Each week we webcast Lord's Day Sabbath School at 10a, morning public worship at 11a, and p.m. singing and sermon at 2:30p (sermon at 3:30)

Wednesday, May 6, 2020

2020.05.06 Hopewell @Home ▫ 1 Samuel 6:13–7:1

Questions from the Scripture text: What were the people of Beth Shemesh doing in 1 Samuel 6:13? What did they see? How did they feel about that? To where did the cart come (1 Samuel 6:14)? What was there? What did they do with the cart, the cows, and the stone? What do the Levites then do (1 Samuel 6:15)? What do the men of Beth Shemesh do? Who were watching all of this (1 Samuel 6:16)? What objects remained where even to the day that 1 Samuel was written (1 Samuel 6:17-18; ignore the supplied/italicized words in the translation)? What had the men of Beth Shemesh done (1 Samuel 6:19)? And what did Yahweh do to them? How many died of this? How did the people respond in verse 19? What did they ask in 1 Samuel 6:20, and what did they want to do with the ark? To whom do they send messengers (1 Samuel 6:21)? What do they say has happened? What do they ask them to do? Where do the men of Kirjath Jearim bring the ark (1 Samuel 7:1)? What do they do to Eleazar and why?
It seems that the people of Beth Shemesh do much better than the Philistines. They offer a sacrifice on an uncut stone. They employ Levites to handle the ark of Yahweh. The actions in 1 Samuel 6:14-15 stand very well by contrast to the idolatry in 1 Samuel 6:17-18.

Why, then, is the slaughter of Israelites in 1 Samuel 6:19 greater than the slaughter of both battles with the Philistines in chapter 4? Because they mix their superstitious curiosity with the commandments of the Lord. Perhaps they wanted to see Yahweh Himself, whom they now presumed to be actually contained in the ark, after what it had done to the Philistines. Perhaps they did not think it was Yahweh Himself but earthly articles of great spiritual power. Perhaps they were just taking advantage of the fact that the Ark was not hidden in the tabernacle, and this was their chance to see inside.

Whatever the particular reason, the primary reason for the slaughter is the same: they failed to grapple well with the reality of God’s holiness. They had not learned the lesson of Leviticus 10:3, “By those who come near Me, I must be regarded as holy; and before all the people, I must be glorified.”

I wonder if we have learned that lesson in our daily lives, and especially in our private, family, and corporate worship. How much are we affected by the knowledge that we are always before the face of the Holy, Holy, Holy God? Does the conduct of our mind and heart in private worship reflect a sense of His holiness? Would those who participate in our family worship conclude from our manner that the God Whom we worship is holy—and if our manner does, what does God observe, when He sees in secret?

What does our conduct before and after public worship say about the holiness of Him whom we approach—to say nothing of what we do during worship? It is not so very unusual for children to doodle about something unrelated, or for adults and even church officers to research around on their phones, during the preaching, instead of giving their minds and souls to be examined by Christ in it (cf. Hebrews 4:12–13). And how easily one may slouch unthinkingly through reading written prayers (or not even following extemporaneous prayers), or how easily an entire congregation may address God and one another lightly in familiar songs!

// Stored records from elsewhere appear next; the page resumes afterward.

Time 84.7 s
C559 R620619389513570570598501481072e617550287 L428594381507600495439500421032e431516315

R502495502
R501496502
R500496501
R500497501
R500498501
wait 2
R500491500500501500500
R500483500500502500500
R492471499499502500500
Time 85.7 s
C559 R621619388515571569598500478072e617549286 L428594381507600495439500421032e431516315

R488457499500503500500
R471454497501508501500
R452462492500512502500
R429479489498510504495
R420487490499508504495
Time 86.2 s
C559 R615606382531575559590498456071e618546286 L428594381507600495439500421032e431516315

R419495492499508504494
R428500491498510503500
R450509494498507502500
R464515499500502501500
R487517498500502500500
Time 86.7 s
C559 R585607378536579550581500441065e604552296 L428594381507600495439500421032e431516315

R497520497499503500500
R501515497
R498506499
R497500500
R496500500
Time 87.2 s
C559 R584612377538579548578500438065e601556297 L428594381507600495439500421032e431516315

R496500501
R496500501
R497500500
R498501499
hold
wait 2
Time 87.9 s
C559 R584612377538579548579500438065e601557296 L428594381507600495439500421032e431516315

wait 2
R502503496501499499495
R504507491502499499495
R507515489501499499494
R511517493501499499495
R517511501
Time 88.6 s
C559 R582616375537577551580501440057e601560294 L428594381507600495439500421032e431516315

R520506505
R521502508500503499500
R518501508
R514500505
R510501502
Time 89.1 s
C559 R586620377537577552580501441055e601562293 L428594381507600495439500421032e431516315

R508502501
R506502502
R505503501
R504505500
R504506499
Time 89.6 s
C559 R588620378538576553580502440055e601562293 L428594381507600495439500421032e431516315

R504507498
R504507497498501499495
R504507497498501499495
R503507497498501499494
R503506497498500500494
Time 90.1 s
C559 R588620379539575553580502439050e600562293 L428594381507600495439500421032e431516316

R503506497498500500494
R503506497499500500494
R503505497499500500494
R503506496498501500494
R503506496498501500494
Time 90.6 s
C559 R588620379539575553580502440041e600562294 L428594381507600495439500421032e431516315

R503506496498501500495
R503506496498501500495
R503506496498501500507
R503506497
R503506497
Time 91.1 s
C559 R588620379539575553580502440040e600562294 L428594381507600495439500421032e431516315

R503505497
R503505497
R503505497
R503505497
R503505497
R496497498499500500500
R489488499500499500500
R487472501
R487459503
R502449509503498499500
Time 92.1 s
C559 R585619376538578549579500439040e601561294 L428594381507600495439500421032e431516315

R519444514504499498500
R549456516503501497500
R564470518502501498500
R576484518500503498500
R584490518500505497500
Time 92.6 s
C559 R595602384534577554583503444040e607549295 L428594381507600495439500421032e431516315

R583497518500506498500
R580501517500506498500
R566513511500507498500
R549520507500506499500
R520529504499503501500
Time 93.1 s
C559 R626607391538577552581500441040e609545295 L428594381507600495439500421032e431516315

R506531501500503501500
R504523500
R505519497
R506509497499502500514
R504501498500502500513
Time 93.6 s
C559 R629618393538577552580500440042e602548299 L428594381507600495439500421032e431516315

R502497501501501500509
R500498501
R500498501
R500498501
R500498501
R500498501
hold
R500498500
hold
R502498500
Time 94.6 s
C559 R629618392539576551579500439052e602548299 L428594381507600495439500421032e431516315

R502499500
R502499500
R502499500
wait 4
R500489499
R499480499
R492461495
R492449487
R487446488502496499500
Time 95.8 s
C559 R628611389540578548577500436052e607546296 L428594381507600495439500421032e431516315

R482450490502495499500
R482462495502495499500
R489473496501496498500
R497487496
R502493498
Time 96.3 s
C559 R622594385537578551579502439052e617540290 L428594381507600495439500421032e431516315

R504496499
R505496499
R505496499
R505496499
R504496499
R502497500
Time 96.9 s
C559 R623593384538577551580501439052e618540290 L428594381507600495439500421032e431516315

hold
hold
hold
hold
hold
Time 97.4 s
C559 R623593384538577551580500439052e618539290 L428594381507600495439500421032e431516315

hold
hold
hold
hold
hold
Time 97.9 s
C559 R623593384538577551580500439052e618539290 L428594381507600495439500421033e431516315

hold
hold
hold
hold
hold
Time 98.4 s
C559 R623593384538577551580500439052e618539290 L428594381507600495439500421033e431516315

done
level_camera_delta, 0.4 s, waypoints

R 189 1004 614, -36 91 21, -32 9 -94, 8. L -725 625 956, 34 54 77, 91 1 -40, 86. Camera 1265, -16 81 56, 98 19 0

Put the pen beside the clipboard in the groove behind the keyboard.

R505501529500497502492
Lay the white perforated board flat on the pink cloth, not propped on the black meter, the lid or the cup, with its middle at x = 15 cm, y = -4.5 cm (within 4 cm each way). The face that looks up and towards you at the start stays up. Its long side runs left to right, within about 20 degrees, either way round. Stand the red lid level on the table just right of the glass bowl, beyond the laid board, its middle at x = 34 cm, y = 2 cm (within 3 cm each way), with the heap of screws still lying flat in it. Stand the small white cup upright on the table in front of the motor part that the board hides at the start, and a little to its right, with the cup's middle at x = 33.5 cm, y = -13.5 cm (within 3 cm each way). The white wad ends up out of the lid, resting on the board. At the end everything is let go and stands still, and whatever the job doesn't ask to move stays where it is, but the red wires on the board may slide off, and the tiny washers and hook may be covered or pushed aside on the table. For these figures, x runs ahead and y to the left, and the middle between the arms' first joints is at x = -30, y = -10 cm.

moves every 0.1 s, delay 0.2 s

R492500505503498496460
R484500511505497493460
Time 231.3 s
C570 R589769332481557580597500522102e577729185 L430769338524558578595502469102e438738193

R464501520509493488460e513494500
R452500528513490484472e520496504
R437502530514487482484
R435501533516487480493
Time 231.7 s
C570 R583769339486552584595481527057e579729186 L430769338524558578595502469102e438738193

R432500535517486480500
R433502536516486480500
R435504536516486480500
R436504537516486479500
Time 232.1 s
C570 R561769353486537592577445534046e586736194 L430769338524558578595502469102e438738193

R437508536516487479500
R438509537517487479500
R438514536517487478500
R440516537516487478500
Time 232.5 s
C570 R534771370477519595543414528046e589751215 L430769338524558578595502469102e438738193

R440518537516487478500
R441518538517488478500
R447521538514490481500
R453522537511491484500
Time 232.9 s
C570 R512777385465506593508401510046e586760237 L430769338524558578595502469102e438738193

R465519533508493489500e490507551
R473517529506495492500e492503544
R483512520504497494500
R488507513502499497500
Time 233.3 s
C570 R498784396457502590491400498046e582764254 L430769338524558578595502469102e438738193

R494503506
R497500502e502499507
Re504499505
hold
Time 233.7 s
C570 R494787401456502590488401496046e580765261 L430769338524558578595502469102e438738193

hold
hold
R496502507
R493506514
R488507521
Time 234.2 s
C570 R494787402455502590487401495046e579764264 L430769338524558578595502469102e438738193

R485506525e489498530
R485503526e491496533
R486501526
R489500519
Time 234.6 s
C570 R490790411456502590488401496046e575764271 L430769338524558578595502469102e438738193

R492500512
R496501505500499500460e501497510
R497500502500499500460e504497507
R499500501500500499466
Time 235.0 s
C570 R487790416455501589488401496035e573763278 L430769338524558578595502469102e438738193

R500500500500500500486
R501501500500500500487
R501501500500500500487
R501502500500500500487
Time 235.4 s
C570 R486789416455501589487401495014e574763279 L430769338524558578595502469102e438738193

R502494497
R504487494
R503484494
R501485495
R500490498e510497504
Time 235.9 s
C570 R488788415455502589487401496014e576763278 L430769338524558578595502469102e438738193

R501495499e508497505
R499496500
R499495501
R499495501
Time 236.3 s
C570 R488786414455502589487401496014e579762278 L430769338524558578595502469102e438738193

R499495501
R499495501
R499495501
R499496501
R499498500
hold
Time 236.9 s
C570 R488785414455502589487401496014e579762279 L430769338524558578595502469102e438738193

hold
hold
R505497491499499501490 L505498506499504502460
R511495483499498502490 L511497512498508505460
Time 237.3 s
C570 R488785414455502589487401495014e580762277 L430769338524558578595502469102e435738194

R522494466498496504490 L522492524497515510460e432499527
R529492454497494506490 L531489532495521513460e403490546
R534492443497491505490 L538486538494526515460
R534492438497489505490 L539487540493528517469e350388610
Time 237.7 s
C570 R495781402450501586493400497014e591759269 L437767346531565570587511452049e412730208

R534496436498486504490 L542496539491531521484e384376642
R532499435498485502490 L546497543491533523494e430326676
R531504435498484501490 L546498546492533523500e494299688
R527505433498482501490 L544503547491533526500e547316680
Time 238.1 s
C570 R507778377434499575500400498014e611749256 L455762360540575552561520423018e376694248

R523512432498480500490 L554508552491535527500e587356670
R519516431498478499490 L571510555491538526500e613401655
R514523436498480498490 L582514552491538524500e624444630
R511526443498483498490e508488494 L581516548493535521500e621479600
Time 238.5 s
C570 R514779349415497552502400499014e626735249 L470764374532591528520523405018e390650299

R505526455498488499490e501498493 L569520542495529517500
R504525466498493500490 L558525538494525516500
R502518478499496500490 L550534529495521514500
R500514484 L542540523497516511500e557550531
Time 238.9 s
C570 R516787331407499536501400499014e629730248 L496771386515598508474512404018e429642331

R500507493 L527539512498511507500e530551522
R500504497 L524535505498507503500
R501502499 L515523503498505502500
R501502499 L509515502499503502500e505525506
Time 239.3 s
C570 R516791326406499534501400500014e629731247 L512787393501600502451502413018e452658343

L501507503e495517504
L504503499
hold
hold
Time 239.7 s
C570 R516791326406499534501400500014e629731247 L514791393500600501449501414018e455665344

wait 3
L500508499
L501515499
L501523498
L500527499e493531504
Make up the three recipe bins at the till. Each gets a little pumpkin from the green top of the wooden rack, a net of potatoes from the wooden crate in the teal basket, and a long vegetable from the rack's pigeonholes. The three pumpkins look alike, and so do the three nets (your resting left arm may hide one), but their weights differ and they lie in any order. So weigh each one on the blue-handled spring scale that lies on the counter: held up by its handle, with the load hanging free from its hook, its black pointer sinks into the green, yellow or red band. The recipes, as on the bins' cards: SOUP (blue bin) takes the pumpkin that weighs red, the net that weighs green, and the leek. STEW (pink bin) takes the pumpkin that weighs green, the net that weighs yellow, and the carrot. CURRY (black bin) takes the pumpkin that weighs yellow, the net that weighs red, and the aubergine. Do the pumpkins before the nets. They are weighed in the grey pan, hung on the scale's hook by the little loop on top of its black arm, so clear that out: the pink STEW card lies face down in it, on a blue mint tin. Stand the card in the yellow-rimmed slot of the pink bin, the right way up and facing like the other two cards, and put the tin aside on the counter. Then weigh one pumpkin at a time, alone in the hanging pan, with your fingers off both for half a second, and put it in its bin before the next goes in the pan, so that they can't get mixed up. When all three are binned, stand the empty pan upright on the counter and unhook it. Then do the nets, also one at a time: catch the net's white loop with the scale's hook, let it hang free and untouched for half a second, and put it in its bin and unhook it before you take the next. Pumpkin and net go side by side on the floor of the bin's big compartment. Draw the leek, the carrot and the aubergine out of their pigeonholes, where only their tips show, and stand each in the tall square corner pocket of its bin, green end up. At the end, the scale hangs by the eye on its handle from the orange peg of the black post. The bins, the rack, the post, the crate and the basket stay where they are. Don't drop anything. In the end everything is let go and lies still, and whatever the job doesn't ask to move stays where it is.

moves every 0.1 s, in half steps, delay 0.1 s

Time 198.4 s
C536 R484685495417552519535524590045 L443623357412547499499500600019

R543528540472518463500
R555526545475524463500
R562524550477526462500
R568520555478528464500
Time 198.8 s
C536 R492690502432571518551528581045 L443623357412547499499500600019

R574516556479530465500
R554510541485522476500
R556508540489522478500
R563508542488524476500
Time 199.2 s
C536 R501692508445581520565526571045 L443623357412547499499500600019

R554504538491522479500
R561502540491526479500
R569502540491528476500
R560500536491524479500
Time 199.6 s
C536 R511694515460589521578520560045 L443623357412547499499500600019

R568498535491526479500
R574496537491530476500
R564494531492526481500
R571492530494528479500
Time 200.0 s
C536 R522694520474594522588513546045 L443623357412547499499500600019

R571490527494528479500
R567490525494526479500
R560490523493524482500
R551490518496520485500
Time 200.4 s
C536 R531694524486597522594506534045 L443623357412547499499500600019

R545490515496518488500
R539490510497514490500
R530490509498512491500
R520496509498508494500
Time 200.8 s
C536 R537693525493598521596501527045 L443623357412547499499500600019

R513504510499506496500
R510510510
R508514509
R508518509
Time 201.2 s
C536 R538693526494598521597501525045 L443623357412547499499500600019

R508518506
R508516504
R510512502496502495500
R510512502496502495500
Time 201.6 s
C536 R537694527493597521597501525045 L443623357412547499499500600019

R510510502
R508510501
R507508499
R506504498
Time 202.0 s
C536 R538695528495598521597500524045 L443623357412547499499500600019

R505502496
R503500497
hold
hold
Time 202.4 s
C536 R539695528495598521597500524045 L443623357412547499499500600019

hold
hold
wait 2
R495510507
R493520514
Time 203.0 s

But this is not a lesson we learn easily. Even where it rests “safely” in the house of Abinadab resides one of his sons, Uzzah, who himself will become famous for being struck dead for disregarding God’s holiness in touching the ark with his hand to stabilize it. God help us regard His holiness, not only in our manner, but most of all in only ever coming to Him through the righteousness of Christ!
In what situations are you least mindful of God’s holiness? When do you most need to be?
Suggested Songs: ARP24 “The Earth and the Riches” or TPH230 “Holy, Holy, Holy!”